Cerca
de Tokio vivía un gran samurai, ya anciano, que se dedicaba
a enseñar budismo zen a los jóvenes. A pesar de
su edad, corría la leyenda de que todavía era
capaz de derrotar a cualquier adversario.
Cierta tarde,
un guerrero -conocido por su total falta de escrúpulos-
apreció por allí. Era famoso por utilizar la técnica
de la provocación: esperaba a que su adversario hiciera
el primer movimiento y, dotado de una inteligencia privilegiada
para reparar en los errores cometidos, contraatacaba con velocidad
fulminante.
El joven
e impaciente guerrero jamás había perdido una
lucha. Conocía la reputación del samurai y fue
hasta allí para derrotarlo y aumentar su fama.
Todos los
estudiantes se manifestaron en contra de la idea, pero el viejo
aceptó el desafío.
Juntos,
todos se dirigieron a la plaza de la ciudad y el joven comenzó
a insultar al anciano maestro. Arrojó algunas piedras
en su dirección, le escupió en la cara, le gritó
todos los insultos conocidos -ofendiendo incluso a sus ancestros-.
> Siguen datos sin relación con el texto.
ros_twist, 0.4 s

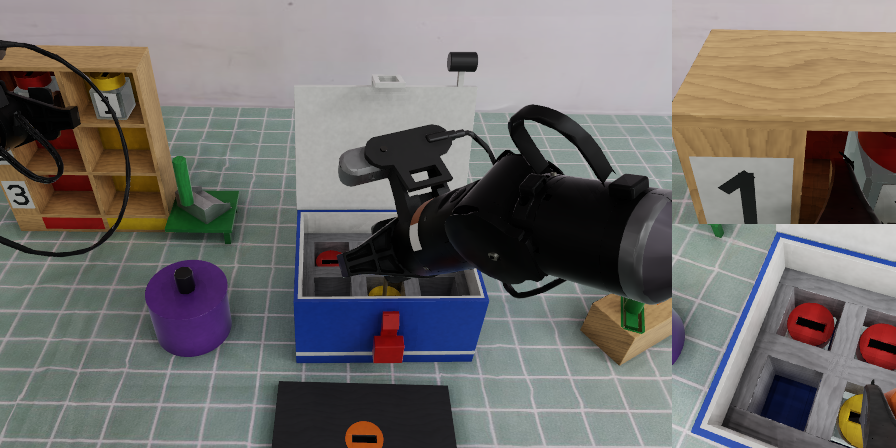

Durante horas hizo todo por provocarlo, pero el viejo permaneció
impasible. Al final de la tarde, sintiéndose ya exhausto
y humillado, el impetuoso guerrero se retiró.
Desilusionados
por el hecho de que el maestro aceptara tantos insultos y provocaciones,
los alumnos le preguntaron:
- ¿Cómo
pudiste, maestro, soportar tanta indignidad? ¿Por qué
no usaste tu espada, aún sabiendo que podías perder
la lucha, en vez de mostrarte cobarde delante de todos nosotros?
- Si alguien
llega hasta ustedes con un regalo y ustedes no lo aceptan, ¿a
quién pertenece el obsequio? -preguntó el samurai.
- A quien
intentó entregarlo -respondió uno de los alumnos.
- Lo mismo
vale para la envidia, la rabia y los insultos -dijo el maestro-.
Cuando no se aceptan, continúan perteneciendo a quien
los llevaba consigo.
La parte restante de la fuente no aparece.